Wouldn’t they need to keep updating this from time to time to stay current? That would likely kill any savings pretty quickly.


It depends what you use it for. I plan to use it for blog posts where I show the track of where I walked. I actually like that the map won't update. It wouldn't make sense to show me walking across a map of the future, would it? It's a record of the past and the map should be frozen just like the writing.


Sure, but in GP's context of local businesses, they certainly will want to keep up-to-date with any changes to make sure customers can still find them.


Yes, absolutely. I think, in that case, a managed tileserver (using PMTiles or otherwise) is probably the best solution.


Protomaps generates daily world files I believe [1] but I haven't confirmed that they're used by the download tool yet. In theory you can download the data everyday to pick up updates.

[1] https://maps.protomaps.com/builds/

Edit: re-reading top comment it looks like they're using a daily file so you'd just have to create a cron job


I did the same and got a map of Gran Canaria which is 15MB! And it's not like a user is ever going to download the entire file. It's really quite cool and I'm quite excited to put maps on my static site.


I realise this isn't tech support but I have no idea why it doesn't work for me. The pmtile file you linked works, but creating my own smaller one doesn't.

But the concept is great to get a map for a project


I've been an avid Mapbox user since getting alpha access to Tilemill. From my perspective, this is the most important contribution to the open mapping space since the introduction of vector tiles and Mapbox GL / Map GL. Mapbox in my opinion left the door open in how they approached tile baking with MTS. While powerful it was way to confusing and expensive. While you could always bake tiles with Tippecanoe you still had to struggle with vector tile hosting hosting. With PMTIles vector tile hosting is arguably easier, more convenient and an order of magnitude cheaper then going with Mapbox (especially if you don't need fancy projection / 3d support and are ok with MapLibre). Felt is one of the major services that I believe uses the PMTile approach behind the scenes and they won't be the last. (Notably: they have continued to invest in Tippecanoe which is awesome). With Mapbox focus shifting, it appears, to car navigation - it's great to see disruptive innovation coming from new places. Even more amazing that is has come from a one person team.

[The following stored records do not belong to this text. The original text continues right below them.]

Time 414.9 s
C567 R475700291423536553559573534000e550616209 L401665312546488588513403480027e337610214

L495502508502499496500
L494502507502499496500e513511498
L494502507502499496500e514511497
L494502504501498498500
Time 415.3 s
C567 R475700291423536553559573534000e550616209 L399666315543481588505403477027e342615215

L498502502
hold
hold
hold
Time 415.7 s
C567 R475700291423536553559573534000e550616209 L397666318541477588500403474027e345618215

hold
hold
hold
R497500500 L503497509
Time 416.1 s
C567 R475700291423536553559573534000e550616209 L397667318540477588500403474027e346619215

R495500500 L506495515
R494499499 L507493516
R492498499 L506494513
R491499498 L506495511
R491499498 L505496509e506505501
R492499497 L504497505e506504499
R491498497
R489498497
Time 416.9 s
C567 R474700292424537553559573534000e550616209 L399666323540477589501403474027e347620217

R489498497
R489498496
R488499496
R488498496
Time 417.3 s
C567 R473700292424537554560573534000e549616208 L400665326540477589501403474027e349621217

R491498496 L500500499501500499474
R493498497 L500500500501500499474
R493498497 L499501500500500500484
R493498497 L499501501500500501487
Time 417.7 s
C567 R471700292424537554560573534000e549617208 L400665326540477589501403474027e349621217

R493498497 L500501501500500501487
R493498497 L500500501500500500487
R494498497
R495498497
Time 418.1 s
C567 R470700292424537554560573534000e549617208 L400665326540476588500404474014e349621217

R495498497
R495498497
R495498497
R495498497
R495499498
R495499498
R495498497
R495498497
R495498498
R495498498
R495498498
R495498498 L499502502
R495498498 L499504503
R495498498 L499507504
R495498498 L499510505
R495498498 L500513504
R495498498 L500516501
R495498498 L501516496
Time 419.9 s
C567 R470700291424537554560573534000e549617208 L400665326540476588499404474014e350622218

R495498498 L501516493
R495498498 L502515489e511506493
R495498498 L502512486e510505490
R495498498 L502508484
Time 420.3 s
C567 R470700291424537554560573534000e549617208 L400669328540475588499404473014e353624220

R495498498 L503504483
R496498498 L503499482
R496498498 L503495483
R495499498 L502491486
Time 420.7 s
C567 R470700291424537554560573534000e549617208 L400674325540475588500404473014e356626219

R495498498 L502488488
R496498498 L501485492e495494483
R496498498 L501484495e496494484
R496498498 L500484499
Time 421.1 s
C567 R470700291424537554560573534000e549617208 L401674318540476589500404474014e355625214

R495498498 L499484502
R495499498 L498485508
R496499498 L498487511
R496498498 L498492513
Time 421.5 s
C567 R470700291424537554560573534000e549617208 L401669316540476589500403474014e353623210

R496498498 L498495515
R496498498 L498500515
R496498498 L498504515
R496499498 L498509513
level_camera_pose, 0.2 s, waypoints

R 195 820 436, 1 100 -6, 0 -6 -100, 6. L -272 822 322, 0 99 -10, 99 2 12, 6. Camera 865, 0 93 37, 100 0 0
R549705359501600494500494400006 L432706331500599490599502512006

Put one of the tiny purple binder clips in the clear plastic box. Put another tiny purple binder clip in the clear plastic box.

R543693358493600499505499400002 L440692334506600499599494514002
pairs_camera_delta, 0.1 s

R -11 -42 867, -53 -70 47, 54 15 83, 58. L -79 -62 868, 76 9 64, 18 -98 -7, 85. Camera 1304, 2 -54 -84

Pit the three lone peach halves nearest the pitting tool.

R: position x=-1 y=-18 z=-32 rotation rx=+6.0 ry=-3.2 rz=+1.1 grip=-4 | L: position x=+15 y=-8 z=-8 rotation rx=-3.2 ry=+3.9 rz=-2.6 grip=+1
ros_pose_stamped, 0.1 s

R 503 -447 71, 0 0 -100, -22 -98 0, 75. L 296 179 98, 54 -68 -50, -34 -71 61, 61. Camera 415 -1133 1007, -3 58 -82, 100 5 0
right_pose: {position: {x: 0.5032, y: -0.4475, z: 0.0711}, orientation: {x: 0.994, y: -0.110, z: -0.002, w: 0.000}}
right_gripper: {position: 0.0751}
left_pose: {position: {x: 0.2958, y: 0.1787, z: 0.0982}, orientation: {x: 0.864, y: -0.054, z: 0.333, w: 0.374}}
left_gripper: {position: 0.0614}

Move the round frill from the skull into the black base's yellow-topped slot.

Also to note, the emergence of PMTiles coincides DuckDB spatial query support will unlock a lot of innovation. The ability to query and process large geoparquet files and quickly stream them into baked PMTiles unlocks a lot of really compelling use cases.


At the bottom of this post is an example of creating PMTiles from GeoParquet via tippecanoe + gpq. Thanks to Tim Schaub for making this possible!

gpq convert Cairo_Governorate.parquet --to=geojson | tippecanoe Cairo.geojson -o Cairo.pmtiles

* https://cloudnativegeo.org/blog/2023/10/where-is-cog-for-vec...

* https://github.com/planetlabs/gpq


It's kinda sad how we need open source alternatives to MapBox, the formerly open source company.


Mapbox is still the best choice where a polished suite of mapping APIs is a better fit for a project.

Mapbox is a venture-backed company with a SaaS business model, and has never been open source in total - it used to be open core with a FOSS frontend and proprietary backend. This SaaS model is absolutely the best way to fund huge companies and give investors a return. Mapbox has also done the bulk of innovation in open source web mapping over the past 10 years - the Protomaps project uses MapLibre (fork of Mapbox GL 1.0) and the MVT tile format. Both required teams of full-time developers - easily tens of millions in salaries and stock - and they have given away version 1.0 for free as a gift, even though 2.0 is not open source.

The ideal software economy is one in which innovators capture a good portion of the wealth they create. This is why it's important for Protomaps to focus on use cases underserved by SaaS, instead of just being a cheaper map API. The sibling comment on wildfire mapping https://news.ycombinator.com/item?id=37989059 is a good example of the applications I want the project to support.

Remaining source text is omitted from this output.